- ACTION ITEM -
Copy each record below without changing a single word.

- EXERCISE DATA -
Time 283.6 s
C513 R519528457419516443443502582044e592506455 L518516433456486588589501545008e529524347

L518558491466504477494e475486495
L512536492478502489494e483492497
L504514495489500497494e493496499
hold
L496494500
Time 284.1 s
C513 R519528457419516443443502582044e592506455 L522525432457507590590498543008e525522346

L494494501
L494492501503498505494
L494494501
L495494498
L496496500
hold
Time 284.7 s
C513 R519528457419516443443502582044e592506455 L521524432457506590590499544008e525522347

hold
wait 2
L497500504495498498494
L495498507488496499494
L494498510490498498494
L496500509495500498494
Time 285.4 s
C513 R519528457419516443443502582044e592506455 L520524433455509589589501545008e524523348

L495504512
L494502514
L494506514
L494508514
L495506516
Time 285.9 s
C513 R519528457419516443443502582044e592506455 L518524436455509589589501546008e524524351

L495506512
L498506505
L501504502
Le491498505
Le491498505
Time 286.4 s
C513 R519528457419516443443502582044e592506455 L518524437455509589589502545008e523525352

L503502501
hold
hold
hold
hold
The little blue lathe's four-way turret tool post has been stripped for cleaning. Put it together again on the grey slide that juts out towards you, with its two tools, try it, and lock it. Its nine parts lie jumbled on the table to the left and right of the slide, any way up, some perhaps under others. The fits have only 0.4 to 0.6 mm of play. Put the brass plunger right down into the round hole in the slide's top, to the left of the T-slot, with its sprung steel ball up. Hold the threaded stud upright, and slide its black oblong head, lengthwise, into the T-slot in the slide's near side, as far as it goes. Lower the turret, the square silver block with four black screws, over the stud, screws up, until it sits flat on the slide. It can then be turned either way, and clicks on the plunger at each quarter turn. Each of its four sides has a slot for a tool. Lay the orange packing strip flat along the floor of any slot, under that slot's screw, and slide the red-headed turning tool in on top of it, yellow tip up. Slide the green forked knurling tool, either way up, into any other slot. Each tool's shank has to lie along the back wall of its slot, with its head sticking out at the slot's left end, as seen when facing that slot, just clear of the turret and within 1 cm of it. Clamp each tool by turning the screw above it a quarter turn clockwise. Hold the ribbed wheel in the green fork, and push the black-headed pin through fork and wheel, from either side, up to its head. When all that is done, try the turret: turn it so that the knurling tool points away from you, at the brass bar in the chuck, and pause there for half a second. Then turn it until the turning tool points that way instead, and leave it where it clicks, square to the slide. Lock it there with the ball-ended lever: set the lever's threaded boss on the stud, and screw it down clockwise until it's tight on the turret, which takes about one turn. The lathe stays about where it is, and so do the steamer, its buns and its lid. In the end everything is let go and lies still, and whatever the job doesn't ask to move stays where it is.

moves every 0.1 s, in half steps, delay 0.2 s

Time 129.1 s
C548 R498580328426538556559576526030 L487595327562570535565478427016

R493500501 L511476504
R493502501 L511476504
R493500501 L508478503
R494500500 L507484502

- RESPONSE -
Time 283.6 s
C513 R519528457419516443443502582044e592506455 L518516433456486588589501545008e529524347

L518558491466504477494e475486495
L512536492478502489494e483492497
L504514495489500497494e493496499
hold
L496494500
Time 284.1 s
C513 R519528457419516443443502582044e592506455 L522525432457507590590498543008e525522346

L494494501
L494492501503498505494
L494494501
L495494498
L496496500
hold
Time 284.7 s
C513 R519528457419516443443502582044e592506455 L521524432457506590590499544008e525522347

hold
wait 2
L497500504495498498494
L495498507488496499494
L494498510490498498494
L496500509495500498494
Time 285.4 s
C513 R519528457419516443443502582044e592506455 L520524433455509589589501545008e524523348

L495504512
L494502514
L494506514
L494508514
L495506516
Time 285.9 s
C513 R519528457419516443443502582044e592506455 L518524436455509589589501546008e524524351

L495506512
L498506505
L501504502
Le491498505
Le491498505
Time 286.4 s
C513 R519528457419516443443502582044e592506455 L518524437455509589589502545008e523525352

L503502501
hold
hold
hold
hold
The little blue lathe's four-way turret tool post has been stripped for cleaning. Put it together again on the grey slide that juts out towards you, with its two tools, try it, and lock it. Its nine parts lie jumbled on the table to the left and right of the slide, any way up, some perhaps under others. The fits have only 0.4 to 0.6 mm of play. Put the brass plunger right down into the round hole in the slide's top, to the left of the T-slot, with its sprung steel ball up. Hold the threaded stud upright, and slide its black oblong head, lengthwise, into the T-slot in the slide's near side, as far as it goes. Lower the turret, the square silver block with four black screws, over the stud, screws up, until it sits flat on the slide. It can then be turned either way, and clicks on the plunger at each quarter turn. Each of its four sides has a slot for a tool. Lay the orange packing strip flat along the floor of any slot, under that slot's screw, and slide the red-headed turning tool in on top of it, yellow tip up. Slide the green forked knurling tool, either way up, into any other slot. Each tool's shank has to lie along the back wall of its slot, with its head sticking out at the slot's left end, as seen when facing that slot, just clear of the turret and within 1 cm of it. Clamp each tool by turning the screw above it a quarter turn clockwise. Hold the ribbed wheel in the green fork, and push the black-headed pin through fork and wheel, from either side, up to its head. When all that is done, try the turret: turn it so that the knurling tool points away from you, at the brass bar in the chuck, and pause there for half a second. Then turn it until the turning tool points that way instead, and leave it where it clicks, square to the slide. Lock it there with the ball-ended lever: set the lever's threaded boss on the stud, and screw it down clockwise until it's tight on the turret, which takes about one turn. The lathe stays about where it is, and so do the steamer, its buns and its lid. In the end everything is let go and lies still, and whatever the job doesn't ask to move stays where it is.

moves every 0.1 s, in half steps, delay 0.2 s

Time 129.1 s
C548 R498580328426538556559576526030 L487595327562570535565478427016

R493500501 L511476504
R493502501 L511476504
R493500501 L508478503
R494500500 L507484502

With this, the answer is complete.